Almost a decade later after the OMICS paper was published, the same surprising conclusion was reached in this PNAS paper: "tissues appear more similar to one another within the same species than to the comparable organs of other species". This time RNAseq was used for both species and therefore the different platform issue was not considered*. Therefore, the authors implicitly assumed that (bY - bX)=0. However, in a recent F1000 Research publication Gilad and Mizrahi-Man describe describe an exercise in forensic bioinformatics that led them to discover that mice and human samples were run in different lanes or different instruments. The confounding was near perfect (see Figure 1). As pointed out by these authors, with this experimental design we can't simply accept that (bY - bX)=0, which implies that we can't estimate a species effect. Gilad and Mizrahi-Man then apply a linear model (ComBat) to account for the batch/species effect and find that samples cluster almost perfectly by tissue.
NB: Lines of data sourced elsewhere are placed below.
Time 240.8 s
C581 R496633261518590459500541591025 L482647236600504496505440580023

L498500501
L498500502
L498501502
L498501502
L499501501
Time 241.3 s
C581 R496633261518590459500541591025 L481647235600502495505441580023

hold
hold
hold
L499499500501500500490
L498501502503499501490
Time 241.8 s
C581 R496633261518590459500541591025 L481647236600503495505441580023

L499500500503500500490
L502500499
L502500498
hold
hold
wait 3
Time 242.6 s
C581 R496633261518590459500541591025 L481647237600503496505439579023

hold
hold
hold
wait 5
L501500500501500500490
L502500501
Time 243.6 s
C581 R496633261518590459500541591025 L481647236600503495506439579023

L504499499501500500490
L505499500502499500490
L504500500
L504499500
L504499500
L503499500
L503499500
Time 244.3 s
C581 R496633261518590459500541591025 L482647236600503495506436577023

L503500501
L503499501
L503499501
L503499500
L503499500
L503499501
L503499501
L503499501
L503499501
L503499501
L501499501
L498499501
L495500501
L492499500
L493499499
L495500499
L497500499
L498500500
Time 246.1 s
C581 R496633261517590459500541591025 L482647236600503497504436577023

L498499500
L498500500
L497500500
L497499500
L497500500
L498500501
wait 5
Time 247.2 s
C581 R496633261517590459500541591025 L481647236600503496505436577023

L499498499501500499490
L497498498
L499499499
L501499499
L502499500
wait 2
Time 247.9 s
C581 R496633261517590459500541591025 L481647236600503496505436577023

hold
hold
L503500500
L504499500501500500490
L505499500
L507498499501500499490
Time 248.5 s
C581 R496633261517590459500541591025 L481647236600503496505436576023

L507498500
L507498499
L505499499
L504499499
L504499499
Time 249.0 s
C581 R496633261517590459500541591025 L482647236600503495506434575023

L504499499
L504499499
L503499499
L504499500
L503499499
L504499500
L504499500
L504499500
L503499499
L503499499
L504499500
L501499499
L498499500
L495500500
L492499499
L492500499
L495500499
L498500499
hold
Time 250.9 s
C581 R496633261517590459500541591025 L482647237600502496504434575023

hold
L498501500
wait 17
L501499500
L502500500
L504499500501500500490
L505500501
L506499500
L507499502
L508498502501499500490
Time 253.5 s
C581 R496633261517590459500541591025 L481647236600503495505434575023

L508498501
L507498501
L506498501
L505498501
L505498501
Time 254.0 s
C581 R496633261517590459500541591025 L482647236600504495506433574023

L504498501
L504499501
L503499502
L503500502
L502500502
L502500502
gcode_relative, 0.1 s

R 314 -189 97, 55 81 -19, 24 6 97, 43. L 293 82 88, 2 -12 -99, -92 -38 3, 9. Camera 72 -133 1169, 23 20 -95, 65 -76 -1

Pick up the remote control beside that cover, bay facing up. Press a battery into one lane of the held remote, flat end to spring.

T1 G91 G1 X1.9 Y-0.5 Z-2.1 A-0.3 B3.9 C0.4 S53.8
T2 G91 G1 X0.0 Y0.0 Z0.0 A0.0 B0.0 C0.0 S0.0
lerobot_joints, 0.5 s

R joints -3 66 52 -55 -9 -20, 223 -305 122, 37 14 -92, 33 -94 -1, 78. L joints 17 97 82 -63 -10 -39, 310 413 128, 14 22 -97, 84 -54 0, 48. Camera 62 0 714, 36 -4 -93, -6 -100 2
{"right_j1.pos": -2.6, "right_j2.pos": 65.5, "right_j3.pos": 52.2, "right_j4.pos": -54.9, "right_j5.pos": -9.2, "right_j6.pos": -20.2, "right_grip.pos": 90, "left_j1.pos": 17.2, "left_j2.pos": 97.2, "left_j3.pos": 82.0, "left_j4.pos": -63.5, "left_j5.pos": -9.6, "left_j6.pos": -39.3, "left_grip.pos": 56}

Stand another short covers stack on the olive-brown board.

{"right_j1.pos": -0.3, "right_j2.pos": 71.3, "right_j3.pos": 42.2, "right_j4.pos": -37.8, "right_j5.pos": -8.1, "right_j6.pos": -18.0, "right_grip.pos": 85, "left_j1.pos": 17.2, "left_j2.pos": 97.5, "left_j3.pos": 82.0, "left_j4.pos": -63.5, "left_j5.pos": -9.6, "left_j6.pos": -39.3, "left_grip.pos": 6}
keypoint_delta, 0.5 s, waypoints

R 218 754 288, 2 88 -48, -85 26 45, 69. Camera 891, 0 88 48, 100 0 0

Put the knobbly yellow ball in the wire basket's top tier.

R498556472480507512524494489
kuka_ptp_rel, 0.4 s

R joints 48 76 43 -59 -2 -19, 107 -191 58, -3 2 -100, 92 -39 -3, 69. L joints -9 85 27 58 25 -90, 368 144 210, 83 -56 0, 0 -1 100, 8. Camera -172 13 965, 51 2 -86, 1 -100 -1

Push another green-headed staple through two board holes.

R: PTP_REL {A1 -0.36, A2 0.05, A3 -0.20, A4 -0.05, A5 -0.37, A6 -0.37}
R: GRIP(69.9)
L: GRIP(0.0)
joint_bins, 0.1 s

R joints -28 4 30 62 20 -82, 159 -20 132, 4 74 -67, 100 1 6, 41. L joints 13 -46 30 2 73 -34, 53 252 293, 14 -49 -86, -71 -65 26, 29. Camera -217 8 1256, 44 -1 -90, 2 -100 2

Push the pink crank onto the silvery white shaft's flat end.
However, Gilad and Mizrahi-Man correctly note that, due to the confounding, if there is in fact a species effect, this approach will remove it along with the batch effect. Unfortunately, due to the experimental design it will be hard or impossible to determine if it's batch or if it's species. More data and more analyses are needed.
Confounded designs ruin experiments. Current batch effect removal methods will not save you. If you are designing a large genomics experiments, learn about randomization.
* The fact that RNAseq was used does not necessarily mean there is no platform effect. The species have different genomes, with different sequences and thus can lead to different biases during experimental protocols.
Update: Shin Lin has repeated a small version of the experiment described in the PNAS paper. The new experimental design does not confound lane/instrument with species. The new data confirms their original results pointing to the fact that lane/instrument do not explain the clustering by species. You can see his response in the comments here.